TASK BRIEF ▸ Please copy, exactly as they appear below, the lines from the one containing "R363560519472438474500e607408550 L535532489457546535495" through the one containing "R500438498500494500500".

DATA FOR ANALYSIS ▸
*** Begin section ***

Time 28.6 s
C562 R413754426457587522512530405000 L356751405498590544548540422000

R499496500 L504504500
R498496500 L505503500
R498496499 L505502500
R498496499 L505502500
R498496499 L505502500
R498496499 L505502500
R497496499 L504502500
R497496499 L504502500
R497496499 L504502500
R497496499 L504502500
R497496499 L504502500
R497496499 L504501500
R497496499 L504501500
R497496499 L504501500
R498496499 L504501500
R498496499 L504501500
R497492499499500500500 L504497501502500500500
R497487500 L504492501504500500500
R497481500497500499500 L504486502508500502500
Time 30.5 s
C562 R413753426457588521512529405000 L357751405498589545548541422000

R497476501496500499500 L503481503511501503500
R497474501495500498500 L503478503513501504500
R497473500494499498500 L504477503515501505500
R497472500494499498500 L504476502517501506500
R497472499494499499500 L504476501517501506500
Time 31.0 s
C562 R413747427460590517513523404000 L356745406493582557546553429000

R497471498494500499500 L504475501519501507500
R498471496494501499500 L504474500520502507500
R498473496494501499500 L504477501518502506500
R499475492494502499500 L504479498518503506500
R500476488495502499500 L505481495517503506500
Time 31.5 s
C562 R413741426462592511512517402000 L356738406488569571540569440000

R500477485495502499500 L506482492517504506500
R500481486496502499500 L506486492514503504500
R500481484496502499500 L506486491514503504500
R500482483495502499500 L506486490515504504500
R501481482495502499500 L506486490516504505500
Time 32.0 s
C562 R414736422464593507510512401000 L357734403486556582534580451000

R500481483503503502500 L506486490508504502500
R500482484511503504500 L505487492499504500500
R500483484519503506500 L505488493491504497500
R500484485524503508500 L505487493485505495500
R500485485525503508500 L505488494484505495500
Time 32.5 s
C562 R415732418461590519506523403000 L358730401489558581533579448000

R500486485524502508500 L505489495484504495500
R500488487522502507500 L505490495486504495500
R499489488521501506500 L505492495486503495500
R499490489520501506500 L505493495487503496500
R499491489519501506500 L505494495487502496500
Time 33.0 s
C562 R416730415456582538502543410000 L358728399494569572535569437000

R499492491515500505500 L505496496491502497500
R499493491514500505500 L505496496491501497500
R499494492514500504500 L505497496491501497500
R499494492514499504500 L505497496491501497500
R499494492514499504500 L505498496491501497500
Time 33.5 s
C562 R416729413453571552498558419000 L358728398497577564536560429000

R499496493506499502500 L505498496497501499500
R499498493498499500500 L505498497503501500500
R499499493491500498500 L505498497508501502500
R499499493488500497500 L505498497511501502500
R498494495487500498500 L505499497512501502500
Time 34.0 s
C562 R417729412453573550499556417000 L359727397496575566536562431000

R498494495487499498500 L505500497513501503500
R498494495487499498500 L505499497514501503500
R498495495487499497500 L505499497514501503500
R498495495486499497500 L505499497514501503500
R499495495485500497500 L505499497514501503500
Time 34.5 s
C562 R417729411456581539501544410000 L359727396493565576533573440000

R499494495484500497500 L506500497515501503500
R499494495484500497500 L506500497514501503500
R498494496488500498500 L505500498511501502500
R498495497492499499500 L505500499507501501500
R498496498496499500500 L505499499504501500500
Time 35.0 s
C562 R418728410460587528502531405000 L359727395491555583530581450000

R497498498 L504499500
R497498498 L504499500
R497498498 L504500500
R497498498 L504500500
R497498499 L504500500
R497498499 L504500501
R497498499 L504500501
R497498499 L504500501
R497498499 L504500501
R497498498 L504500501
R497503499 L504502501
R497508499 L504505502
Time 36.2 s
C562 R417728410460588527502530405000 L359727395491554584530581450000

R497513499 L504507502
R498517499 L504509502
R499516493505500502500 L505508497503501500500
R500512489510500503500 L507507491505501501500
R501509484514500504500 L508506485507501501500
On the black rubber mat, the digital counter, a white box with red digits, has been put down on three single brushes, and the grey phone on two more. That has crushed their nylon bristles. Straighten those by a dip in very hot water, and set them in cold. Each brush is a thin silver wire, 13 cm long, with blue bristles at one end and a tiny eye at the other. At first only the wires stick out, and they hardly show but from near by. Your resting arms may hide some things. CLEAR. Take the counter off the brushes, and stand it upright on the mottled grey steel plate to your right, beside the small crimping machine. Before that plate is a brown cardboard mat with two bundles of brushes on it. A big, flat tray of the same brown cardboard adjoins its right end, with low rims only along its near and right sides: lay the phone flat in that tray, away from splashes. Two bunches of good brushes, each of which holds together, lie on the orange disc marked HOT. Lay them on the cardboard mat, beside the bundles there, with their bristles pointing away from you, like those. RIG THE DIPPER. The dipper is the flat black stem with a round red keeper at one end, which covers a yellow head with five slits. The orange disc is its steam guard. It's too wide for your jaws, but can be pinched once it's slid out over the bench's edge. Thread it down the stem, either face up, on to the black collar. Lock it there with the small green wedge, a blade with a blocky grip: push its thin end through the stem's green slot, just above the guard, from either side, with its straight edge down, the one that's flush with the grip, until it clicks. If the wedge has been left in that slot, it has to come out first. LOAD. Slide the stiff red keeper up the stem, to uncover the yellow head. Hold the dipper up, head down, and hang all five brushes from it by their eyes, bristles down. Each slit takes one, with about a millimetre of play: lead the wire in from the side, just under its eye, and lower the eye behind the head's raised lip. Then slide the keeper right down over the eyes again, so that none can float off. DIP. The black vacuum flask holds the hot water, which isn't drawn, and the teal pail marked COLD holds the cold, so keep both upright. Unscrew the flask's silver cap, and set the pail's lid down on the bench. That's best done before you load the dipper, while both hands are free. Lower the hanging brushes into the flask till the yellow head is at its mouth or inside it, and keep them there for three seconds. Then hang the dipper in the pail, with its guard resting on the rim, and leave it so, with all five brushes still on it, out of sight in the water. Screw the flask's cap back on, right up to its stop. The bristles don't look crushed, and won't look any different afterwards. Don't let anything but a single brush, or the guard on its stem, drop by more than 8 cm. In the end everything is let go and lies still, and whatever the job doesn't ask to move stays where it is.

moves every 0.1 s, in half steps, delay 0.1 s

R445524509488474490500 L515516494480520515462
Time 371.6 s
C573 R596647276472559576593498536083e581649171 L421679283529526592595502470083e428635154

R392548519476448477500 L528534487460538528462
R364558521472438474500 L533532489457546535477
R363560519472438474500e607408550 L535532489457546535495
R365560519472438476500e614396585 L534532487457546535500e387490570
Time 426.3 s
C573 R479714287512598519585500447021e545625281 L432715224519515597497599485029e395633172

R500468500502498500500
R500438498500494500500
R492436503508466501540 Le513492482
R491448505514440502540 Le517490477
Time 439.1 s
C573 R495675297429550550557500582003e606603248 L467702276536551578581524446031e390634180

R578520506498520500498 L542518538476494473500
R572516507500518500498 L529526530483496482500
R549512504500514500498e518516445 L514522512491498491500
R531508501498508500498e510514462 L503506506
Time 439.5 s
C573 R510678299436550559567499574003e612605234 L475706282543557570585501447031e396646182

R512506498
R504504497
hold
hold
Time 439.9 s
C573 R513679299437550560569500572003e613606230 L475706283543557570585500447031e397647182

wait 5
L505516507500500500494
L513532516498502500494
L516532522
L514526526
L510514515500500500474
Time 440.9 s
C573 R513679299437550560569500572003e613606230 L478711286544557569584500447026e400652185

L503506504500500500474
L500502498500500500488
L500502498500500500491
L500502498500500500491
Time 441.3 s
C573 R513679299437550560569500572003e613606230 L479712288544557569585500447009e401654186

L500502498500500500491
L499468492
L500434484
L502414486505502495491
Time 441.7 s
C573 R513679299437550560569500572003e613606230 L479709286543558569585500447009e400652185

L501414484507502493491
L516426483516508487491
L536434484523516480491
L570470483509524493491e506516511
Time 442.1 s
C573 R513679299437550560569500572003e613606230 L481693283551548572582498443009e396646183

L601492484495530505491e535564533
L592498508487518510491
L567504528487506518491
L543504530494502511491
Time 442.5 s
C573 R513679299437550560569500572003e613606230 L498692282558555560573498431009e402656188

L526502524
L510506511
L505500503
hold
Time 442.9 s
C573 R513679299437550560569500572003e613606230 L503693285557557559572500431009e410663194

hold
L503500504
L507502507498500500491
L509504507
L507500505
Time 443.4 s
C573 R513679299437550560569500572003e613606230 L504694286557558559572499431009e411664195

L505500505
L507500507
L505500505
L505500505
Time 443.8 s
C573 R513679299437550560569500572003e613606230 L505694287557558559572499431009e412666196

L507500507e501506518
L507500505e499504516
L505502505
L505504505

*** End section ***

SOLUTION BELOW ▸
R363560519472438474500e607408550 L535532489457546535495
R365560519472438476500e614396585 L534532487457546535500e387490570
Time 426.3 s
C573 R479714287512598519585500447021e545625281 L432715224519515597497599485029e395633172

R500468500502498500500
R500438498500494500500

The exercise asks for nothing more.